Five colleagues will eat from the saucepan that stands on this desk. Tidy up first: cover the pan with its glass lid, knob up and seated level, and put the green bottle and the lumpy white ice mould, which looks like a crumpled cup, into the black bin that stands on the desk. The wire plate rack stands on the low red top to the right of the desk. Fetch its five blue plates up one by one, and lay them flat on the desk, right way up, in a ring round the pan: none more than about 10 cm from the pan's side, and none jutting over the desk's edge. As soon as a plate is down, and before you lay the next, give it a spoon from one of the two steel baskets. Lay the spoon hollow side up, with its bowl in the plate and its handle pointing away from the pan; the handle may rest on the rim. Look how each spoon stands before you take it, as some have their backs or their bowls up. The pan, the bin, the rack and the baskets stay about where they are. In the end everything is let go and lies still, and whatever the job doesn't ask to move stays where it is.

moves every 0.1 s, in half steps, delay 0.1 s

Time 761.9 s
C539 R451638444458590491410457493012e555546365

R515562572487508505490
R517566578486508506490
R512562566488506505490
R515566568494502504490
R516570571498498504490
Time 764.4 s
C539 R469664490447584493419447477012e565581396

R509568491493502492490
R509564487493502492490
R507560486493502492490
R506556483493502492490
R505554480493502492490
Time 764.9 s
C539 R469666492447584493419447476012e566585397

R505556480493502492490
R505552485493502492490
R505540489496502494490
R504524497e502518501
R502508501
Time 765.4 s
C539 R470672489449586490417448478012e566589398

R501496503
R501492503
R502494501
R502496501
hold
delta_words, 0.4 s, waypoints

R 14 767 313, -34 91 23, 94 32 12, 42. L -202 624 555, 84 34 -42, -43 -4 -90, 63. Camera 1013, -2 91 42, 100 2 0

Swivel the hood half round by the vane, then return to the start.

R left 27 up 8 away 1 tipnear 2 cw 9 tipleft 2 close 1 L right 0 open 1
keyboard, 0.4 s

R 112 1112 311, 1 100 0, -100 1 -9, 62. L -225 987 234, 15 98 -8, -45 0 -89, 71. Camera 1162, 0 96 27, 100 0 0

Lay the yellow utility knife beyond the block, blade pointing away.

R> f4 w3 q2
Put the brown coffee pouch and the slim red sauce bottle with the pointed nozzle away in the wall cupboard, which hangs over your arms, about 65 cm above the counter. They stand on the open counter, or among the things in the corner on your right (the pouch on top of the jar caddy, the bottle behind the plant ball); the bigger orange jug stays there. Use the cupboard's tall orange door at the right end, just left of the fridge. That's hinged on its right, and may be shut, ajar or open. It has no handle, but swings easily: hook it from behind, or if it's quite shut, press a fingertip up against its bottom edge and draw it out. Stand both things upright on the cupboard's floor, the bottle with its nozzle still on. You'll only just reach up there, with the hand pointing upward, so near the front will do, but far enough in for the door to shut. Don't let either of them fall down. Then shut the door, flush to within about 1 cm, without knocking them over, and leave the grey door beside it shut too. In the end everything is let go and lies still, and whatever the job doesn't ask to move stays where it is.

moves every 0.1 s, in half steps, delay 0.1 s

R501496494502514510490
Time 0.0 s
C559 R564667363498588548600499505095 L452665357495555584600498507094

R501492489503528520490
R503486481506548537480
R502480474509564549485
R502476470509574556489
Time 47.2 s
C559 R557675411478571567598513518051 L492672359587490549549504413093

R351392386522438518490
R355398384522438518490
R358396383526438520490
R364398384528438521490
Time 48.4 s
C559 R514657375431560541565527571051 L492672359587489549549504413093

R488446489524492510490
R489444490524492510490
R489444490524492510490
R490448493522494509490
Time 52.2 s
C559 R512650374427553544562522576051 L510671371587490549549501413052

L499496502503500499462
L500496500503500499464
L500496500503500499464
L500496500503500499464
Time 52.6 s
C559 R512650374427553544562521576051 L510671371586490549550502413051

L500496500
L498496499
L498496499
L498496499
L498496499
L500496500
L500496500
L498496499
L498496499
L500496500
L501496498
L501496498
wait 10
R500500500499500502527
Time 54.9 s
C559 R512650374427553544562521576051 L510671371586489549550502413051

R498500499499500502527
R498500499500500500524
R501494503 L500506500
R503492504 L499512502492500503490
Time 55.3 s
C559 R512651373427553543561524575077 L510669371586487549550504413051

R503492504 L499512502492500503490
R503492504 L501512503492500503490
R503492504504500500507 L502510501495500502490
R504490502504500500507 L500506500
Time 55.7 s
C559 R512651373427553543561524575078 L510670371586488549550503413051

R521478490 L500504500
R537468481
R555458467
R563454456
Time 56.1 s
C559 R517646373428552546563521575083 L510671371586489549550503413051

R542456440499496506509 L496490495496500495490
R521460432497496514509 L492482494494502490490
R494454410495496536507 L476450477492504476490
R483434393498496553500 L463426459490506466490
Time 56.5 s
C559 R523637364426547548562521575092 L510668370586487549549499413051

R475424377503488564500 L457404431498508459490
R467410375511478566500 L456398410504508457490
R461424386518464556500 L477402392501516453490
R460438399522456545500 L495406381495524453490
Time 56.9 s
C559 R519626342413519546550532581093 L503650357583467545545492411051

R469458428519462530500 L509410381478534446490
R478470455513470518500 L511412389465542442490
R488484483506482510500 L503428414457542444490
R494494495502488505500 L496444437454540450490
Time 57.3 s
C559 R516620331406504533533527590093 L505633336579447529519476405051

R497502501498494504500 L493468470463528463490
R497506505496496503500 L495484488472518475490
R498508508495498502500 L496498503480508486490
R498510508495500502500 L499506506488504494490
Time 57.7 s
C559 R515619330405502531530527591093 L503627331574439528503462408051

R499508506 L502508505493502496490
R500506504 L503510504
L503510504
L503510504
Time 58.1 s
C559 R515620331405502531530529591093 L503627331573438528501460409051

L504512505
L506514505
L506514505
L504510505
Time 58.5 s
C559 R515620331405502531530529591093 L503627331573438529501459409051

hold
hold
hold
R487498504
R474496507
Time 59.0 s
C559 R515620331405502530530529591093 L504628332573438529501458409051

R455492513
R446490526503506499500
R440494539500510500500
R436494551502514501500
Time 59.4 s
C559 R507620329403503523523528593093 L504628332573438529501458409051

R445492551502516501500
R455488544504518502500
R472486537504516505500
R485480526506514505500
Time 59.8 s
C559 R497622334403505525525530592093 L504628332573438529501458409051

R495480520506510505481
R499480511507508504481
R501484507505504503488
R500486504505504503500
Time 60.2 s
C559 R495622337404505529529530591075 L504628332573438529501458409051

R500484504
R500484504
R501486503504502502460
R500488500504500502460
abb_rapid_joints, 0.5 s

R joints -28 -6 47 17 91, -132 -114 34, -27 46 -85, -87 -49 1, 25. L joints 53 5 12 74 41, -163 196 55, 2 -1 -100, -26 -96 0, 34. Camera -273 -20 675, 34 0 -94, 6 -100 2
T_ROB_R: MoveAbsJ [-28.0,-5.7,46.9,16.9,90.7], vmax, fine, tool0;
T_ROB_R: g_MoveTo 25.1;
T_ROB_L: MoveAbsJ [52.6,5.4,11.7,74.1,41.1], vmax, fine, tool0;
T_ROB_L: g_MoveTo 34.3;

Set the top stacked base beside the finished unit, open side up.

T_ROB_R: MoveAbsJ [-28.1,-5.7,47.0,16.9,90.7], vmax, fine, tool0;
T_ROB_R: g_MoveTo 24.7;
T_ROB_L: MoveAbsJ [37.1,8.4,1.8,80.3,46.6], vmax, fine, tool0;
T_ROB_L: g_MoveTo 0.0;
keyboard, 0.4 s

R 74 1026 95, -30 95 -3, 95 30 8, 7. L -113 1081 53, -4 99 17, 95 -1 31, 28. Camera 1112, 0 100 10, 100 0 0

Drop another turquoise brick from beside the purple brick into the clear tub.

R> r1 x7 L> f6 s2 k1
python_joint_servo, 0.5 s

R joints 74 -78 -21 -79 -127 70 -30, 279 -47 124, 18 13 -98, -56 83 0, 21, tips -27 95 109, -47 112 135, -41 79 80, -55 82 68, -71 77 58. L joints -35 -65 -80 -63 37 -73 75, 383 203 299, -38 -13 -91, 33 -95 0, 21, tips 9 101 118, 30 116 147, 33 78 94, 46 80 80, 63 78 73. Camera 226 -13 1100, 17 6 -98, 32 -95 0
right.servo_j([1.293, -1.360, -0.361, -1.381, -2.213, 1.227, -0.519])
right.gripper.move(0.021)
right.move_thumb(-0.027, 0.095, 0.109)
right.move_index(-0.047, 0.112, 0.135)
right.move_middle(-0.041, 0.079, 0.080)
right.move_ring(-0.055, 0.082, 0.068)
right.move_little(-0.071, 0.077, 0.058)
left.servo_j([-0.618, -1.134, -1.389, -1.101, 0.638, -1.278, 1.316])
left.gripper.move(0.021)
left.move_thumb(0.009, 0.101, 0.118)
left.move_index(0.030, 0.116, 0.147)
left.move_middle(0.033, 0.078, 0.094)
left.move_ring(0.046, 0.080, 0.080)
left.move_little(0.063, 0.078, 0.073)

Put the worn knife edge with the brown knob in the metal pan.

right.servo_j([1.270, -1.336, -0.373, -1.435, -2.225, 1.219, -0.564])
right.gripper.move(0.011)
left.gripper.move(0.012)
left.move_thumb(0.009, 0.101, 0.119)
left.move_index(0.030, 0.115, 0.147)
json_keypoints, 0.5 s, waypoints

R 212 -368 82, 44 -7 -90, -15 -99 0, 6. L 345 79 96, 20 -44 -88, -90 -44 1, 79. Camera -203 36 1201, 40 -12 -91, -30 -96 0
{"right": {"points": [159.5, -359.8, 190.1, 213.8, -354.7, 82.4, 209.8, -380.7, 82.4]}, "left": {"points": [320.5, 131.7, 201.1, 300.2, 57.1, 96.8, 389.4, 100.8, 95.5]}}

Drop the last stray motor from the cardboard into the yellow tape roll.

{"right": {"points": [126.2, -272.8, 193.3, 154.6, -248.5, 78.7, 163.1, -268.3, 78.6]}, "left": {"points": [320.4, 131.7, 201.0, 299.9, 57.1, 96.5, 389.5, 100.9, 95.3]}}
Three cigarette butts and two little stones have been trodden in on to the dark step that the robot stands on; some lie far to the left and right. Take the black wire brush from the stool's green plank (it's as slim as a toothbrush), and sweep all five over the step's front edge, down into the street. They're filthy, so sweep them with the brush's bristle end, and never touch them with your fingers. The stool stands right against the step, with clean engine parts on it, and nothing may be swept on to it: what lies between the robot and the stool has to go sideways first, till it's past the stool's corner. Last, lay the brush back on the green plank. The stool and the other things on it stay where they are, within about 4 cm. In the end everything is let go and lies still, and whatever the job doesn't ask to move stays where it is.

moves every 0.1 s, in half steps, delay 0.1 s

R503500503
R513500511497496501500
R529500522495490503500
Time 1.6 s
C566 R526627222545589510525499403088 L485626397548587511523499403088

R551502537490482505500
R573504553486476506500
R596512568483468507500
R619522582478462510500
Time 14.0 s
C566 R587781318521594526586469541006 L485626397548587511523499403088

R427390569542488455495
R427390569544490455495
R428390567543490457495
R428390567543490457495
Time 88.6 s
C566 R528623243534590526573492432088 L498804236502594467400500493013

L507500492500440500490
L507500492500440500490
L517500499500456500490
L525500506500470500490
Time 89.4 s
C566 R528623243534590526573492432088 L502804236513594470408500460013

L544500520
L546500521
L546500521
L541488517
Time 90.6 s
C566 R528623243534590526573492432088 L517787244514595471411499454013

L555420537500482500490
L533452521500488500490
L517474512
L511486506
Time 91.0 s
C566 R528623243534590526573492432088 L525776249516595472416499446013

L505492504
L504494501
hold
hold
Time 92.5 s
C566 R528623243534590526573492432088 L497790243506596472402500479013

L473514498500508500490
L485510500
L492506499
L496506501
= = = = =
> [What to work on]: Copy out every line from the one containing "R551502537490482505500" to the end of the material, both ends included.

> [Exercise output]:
R551502537490482505500
R573504553486476506500
R596512568483468507500
R619522582478462510500
Time 14.0 s
C566 R587781318521594526586469541006 L485626397548587511523499403088

R427390569542488455495
R427390569544490455495
R428390567543490457495
R428390567543490457495
Time 88.6 s
C566 R528623243534590526573492432088 L498804236502594467400500493013

L507500492500440500490
L507500492500440500490
L517500499500456500490
L525500506500470500490
Time 89.4 s
C566 R528623243534590526573492432088 L502804236513594470408500460013

L544500520
L546500521
L546500521
L541488517
Time 90.6 s
C566 R528623243534590526573492432088 L517787244514595471411499454013

L555420537500482500490
L533452521500488500490
L517474512
L511486506
Time 91.0 s
C566 R528623243534590526573492432088 L525776249516595472416499446013

L505492504
L504494501
hold
hold
Time 92.5 s
C566 R528623243534590526573492432088 L497790243506596472402500479013

L473514498500508500490
L485510500
L492506499
L496506501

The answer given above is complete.